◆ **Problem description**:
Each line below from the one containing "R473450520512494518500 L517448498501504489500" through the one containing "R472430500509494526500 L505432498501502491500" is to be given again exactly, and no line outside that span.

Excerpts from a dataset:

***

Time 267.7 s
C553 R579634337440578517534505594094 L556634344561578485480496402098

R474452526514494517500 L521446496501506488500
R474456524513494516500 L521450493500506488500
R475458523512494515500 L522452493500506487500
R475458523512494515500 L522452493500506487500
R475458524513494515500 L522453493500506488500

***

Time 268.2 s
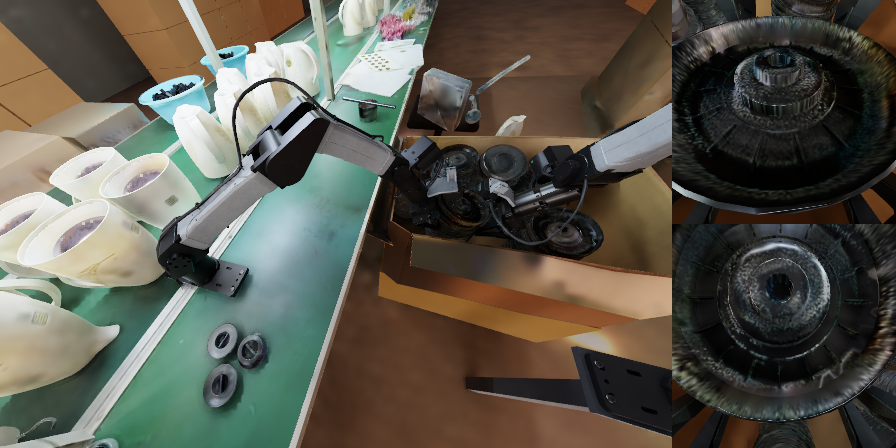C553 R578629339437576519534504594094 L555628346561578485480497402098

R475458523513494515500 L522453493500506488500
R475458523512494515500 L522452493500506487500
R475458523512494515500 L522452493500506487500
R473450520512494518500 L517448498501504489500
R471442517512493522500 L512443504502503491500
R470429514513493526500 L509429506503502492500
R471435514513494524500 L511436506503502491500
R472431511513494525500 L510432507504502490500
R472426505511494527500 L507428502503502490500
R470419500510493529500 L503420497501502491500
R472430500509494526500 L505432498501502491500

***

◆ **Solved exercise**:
R473450520512494518500 L517448498501504489500
R471442517512493522500 L512443504502503491500
R470429514513493526500 L509429506503502492500
R471435514513494524500 L511436506503502491500
R472431511513494525500 L510432507504502490500
R472426505511494527500 L507428502503502490500
R470419500510493529500 L503420497501502491500
R472430500509494526500 L505432498501502491500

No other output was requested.